She met us under the arch of Casa Lubao, holding a paper parasol and a smile as polished as the cobblestones beneath our feet. “Welcome to Las Casas Filipinas de Acuzar, where history walks and sometimes wears lipstick.” That was Harlene—guide, storyteller, comedian, and part-time time traveler.
In the gleaming midday sun of Bagac, Bataan, the heritage village shimmered with old-world grandeur: capiz windows, red-tiled roofs, columns carved with forgotten pride. But it was Harlene who made it breathe.
She wore a modern twist on the baro’t saya, with sneakers peeking beneath the skirt’s hem and a microphone clipped near her collarbone. Her voice carried through the plaza, cutting through the seaside breeze and the slow creak of kalesas. But it wasn’t just volume—it was rhythm. She had the cadence of someone who loved these houses not just for their age, but for the drama inside their walls.
“Here we have Casa Biñan,” she said, tapping her pointer against the stone. “Once a symbol of wealth, now a symbol of second chances—rebuilt brick by brick after being left behind. Just like many of us, no?”
We laughed. She grinned.
History, in Harlene’s voice, was never stiff. It danced. She told us of mestizo merchants and fiery illustrados, of bahay na bato built by sugar and sweat. She spoke of Spanish friars, American engineers, Japanese officers, and Filipino revolutionaries, but always managed to return the story to people—their gossip, their heartbreak, their survival.
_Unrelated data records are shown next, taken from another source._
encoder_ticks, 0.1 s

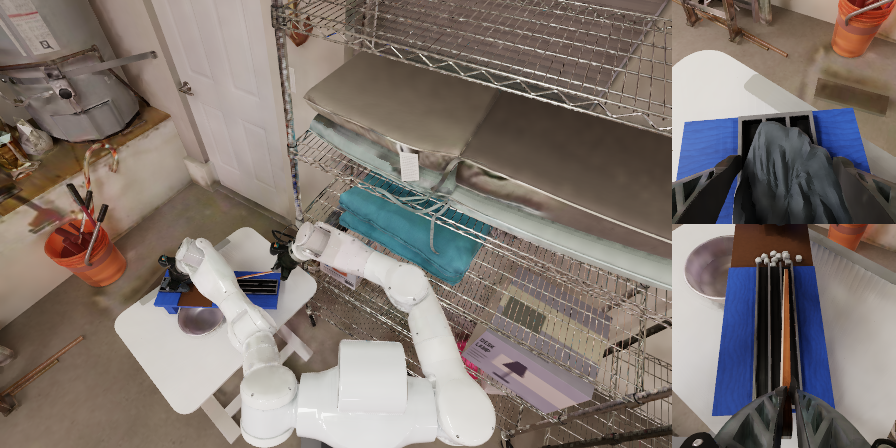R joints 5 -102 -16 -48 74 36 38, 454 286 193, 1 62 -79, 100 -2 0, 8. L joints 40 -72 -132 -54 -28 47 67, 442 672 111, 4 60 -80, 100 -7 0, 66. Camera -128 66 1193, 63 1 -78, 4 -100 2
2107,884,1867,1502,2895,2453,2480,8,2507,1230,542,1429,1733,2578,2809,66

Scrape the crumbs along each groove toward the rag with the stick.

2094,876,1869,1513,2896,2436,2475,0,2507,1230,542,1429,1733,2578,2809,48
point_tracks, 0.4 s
“This door?” she said, pointing to a narrow arched frame. “Designed small not for style, but for control. You’d bow your head entering, whether you liked it or not.”
Her knowledge was vast, but never showy. When a child in the group asked, “Did someone really live in that house?”, Harlene knelt beside her and answered with a gentle yes, painting a picture of a girl not unlike her, who used to sit by the window folding papel de Hapon into flowers.
She walked backward as she spoke, never missing a beat, guiding us across bridges and time periods with the ease of someone born in two centuries at once.
We asked how long she’d been doing this.
“Long enough to remember every ghost,” she winked. “Short enough to still believe they like me.”
As the tour ended by the seaside chapel, the sun beginning its slow descent, she thanked us—not with a rehearsed script, but with something that felt like farewell and blessing.
“Remember, history is not just the past—it’s the way you choose to carry it forward. Walk proud. Walk curious. And if you forget the details, at least remember that someone like me cared enough to tell you.”
And we did.
Even after the cobblestones cooled, and the houses stood quiet again, we remembered Harlene—the guide who didn’t just lead us through Las Casas, but walked us straight into the heart of it.